A lot of home care providers have already committed significant resources to dementia-specific training. Many have also committed time and resources toward taking advantage of those MA benefits, one of which includes respite care, which is a part of the GUIDE Model.

“That caregiver support, the respite care, those in-home supports in MA,” Pickett said. “Where this is different is that this model is really testing that in the Medicare fee-for-service program. It would allow the ability for the Medicare program to gain insights and input into whether these types of caregiver interventions are actually beneficial in reducing burden and strain on caregivers.”

I presumed there were at least three ways that home-based care providers could get involved in the GUIDE Model when I first reported on it Monday.

CMS has since responded to my inquiry, offering specifics on how home-based care providers could involve themselves directly.

“[Here are] two examples of ways that home- and community-based providers, private-pay home care providers and Medicare-certified home health agencies could participate in the model,” a CMS spokesperson told me. “No. 1, they could establish a new, Part B physician practice service line that is eligible to bill for Medicare Physician Fee Schedule services. No. 2, they could partner with an eligible Part B participant, such as a physician practice, to offer some of the services required under the model, for example, respite services.”

For private-pay home care providers, the GUIDE Model could offer them their first entrance into Medicare, or their second entrance if they’ve already committed to MA.

HCBS providers, which typically bill Medicaid, could become more payer diversified, all while conducting business they’re already accustomed to.

As home health providers see their Medicare fee-for-service revenue shrink – due to MA penetration and CMS rate cuts – the model could enable them to hold onto more fee-for-service dollars.

Then there’s providers like Addus, which already deliver home health services under Medicare and HCBS under Medicaid. The company’s leaders see this development as “fitting perfectly” with their goal of delivering three levels of care – home care, home health care and hospice – in each of their biggest markets.

“It has a skill component with the home health, but also as a personal care-type component as well,” Bickham said.

The Frisco, Texas-based Addus provides personal care, home health and hospice services to approximately 47,500 consumers through 204 locations across 22 states.
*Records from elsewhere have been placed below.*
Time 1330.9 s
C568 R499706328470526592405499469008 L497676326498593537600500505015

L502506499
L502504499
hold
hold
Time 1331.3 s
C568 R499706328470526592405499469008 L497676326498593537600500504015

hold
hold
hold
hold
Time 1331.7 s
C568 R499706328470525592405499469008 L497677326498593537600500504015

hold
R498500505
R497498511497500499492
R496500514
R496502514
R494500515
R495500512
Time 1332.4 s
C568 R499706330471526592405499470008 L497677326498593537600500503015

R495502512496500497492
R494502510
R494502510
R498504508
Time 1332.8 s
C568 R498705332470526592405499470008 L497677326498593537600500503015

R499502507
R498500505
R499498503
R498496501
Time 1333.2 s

It’s in the process of bolstering its home health and hospice service lines in areas where it already provides personal care.

“Frankly, it’s good to see CMS recognize that that’s probably the population that honestly has the [biggest] lack of services or potential lack of services,” Bickham continued. “Those are the individuals that need home health, they can need personal care, they need hospice.”

Hospice News wrote its own story on Monday on the effects the GUIDE Model could have on hospice providers, many of which are also home-based care providers, like Addus.

Bickham pointed out that it could specifically be a tailwind in hospice due to increased length of stays.

Providers are often criticized for longer patient length of stays in hospice, but the patients that are at that stage longer tend to be dementia patients.

“You get a lot of criticism when someone’s stay is over a long period of time, and it’s primarily with those neurological disorders, such as dementia,” he said. “I think this is really trying to fill some of those gaps, to [mitigate] some of the pressure you have in trying to take care of those individuals in the right place. So, we’re very pleased with it, and certainly looking forward to exploring it.”